Again, the ACT Human Rights Act states: "[t]he family is the natural and basic group unit of society and is entitled to be protected by society."
This provision requires the courts to resolve questions about the identity of the family and the indicia of its integrity, notwithstanding the fact that the family is social institution, the character of which has long fascinated and taxed ethnographers and social historians. Again, these are not judicial inquiries.
My difficulty is more that this is an example of a contentious anthropological cum moral claim being given the force of law.
Irving suggests that many people who advocate a Bill of Rights hold up the redress of indigenous disadvantage as an example. I agree with her that this is not a good use for a Bill of Rights. It is not a simple matter to draft a provision protecting indigenous people from adverse government actions when it is controversial, even among indigenous people, just which actions are adverse. For example, it is not clear whether, on balance, the current Commonwealth Intervention is adverse or the opposite. That is a matter of political opinion that is not readily, or appropriately, justiciable. As Irving says:
A court cannot determine whether a highly-complex set of processes and actions, based on detailed legislative and administrative schemes, with reference to conduct that is ongoing and future-oriented, is or is not “adverse.” This is a matter for political debate, for public discussion and input, for fine-tuning, for long-term planning, for compromise, for balancing of interests, for hard decisions about means and ends and resources. In short, the sorts of things that are done in the political realm.

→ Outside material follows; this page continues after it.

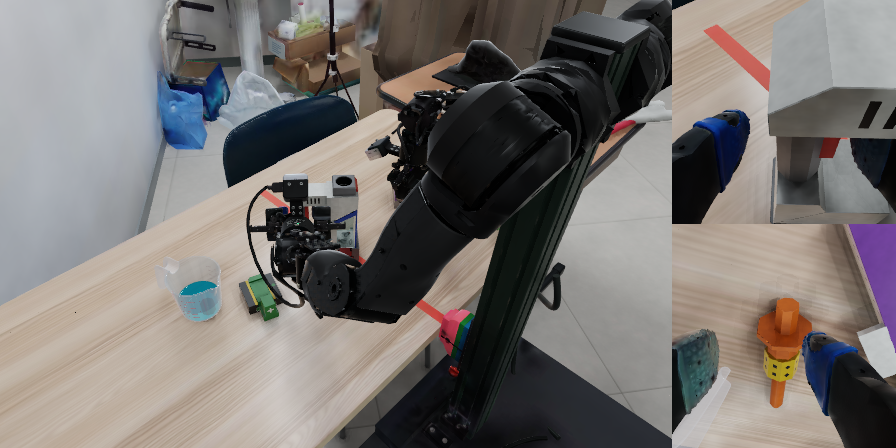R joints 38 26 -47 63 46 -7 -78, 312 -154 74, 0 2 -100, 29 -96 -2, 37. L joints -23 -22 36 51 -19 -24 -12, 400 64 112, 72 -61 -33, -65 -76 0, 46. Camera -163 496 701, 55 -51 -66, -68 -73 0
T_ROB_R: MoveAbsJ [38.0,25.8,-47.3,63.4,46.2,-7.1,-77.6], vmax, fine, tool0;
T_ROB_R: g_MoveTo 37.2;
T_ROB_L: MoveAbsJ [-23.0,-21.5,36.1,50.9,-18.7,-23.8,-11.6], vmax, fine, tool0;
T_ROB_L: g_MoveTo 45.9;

But none of this amounts to an objection to the kind of Bill of Rights that I want: a constitutionally-entrenched limitation on the ability of legislatures to abridge freedom of speech and expression - and not just political speech - or other basic negative rights such as freedom of belief and conscience. Such provisions have proved workable in, for example, the US and Canada. There is no reason why they should not be here in Australia. Furthermore, with governments that are continually finding new ways to attack freedom of speech and expression, we could certainly do with such provisions.